Open weir12 opened this issue 5 years ago • 3 comments

Hi: Recently, I often need to use tombo API to extract data in many regions (such as the mean electrical signal value). It seems that this class tombo.tombo_helper.intervalData Only one region is supported. So I need to create n objects of that class,and apply .add_reads(reads_index).get_base_levels() for each object. Meanwhile,tombo.tombo_helper.TomboReads It doesn't seem to be well-supported by multiprocessing of python. Child processes compete to gain access to this shared object,Only one process has access at any one time(like a lock). My current approach is to have all the children read the index file independently,But the result is a huge drain on computing resources. Could you improve the situation if you don't mind. Or there are better solutions which I just don't know. best wishes

weir12 avatar Aug 05 '20 17:08 weir12

If you are working with processes (and not threads) then the TomboReads object should not be a shared object and there should not be any locks on access to this data structure. In fact this is exactly how the tombo statistic aggregation multiprocessing works (here in the code). If you could share more details about your implementation with a minimal reproducible example and benchmarks I would be happy to take a further look.

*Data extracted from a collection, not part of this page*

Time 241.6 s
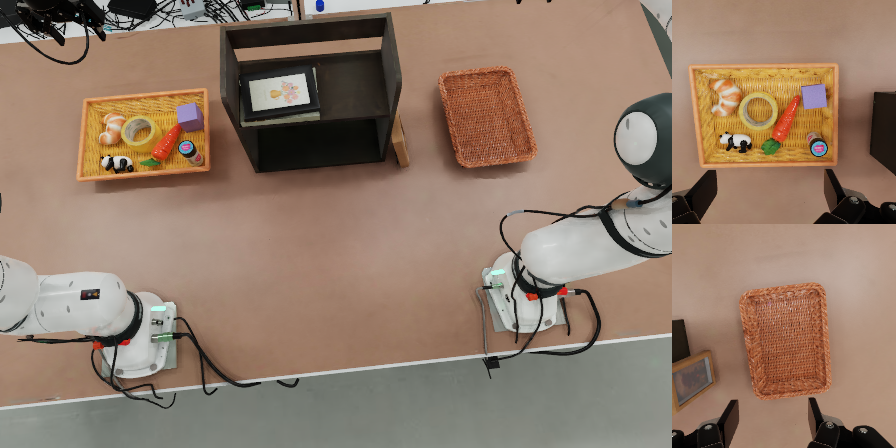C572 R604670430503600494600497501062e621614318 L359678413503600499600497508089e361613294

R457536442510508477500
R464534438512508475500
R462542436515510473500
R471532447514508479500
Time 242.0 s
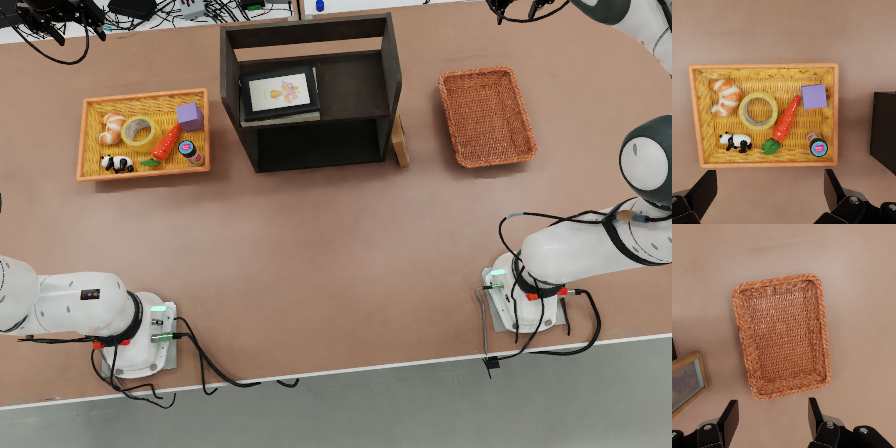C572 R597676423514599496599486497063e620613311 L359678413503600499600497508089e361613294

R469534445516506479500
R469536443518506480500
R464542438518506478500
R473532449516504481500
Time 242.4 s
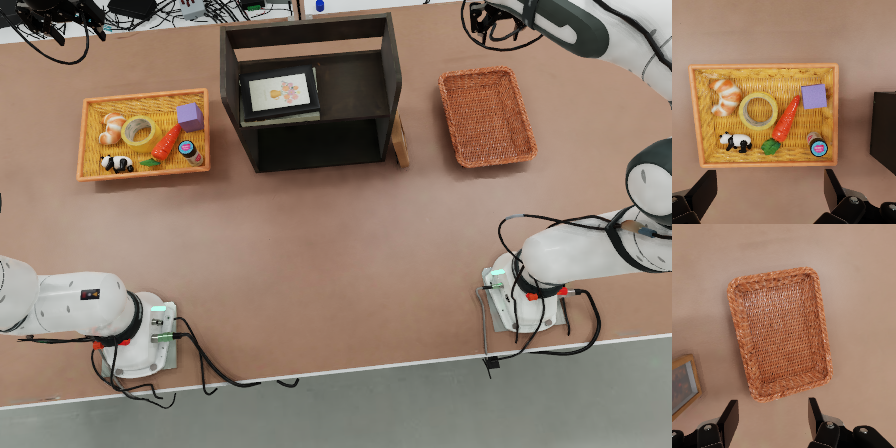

What you may be experiencing is a block on the single FAST5 files being accessed simultaneously by multiple processes. This is one of the major flaws with the storage in single FAST5 files within the Tombo framework. This will unfortunately not be solved in the Tombo framework, but we are aiming to address these issues with a new software package at a future date.

marcus1487 avatar Aug 05 '20 17:08 marcus1487

Hi,here is my multi-process approach

image

When this code executes, only one process is always in the "R" state,with 100% CPU,and other processes is in "S" with 0% CPU Thank you for your help

With this method, the child gets a copy of the sample_index of main process instead of a Shared memory address.But I still don't understand why the child process is blocked

weir12 avatar Aug 06 '20 11:08 weir12

This test looks to be processing only a single read. Thus my best guess is that each process acquires a lock on the HDF5 file for reading, extracts the data and then releases the lock. If this were to be scaled up to many reads the processes could likely process the data more efficiently using multiple cores.

marcus1487 avatar Aug 11 '20 17:08 marcus1487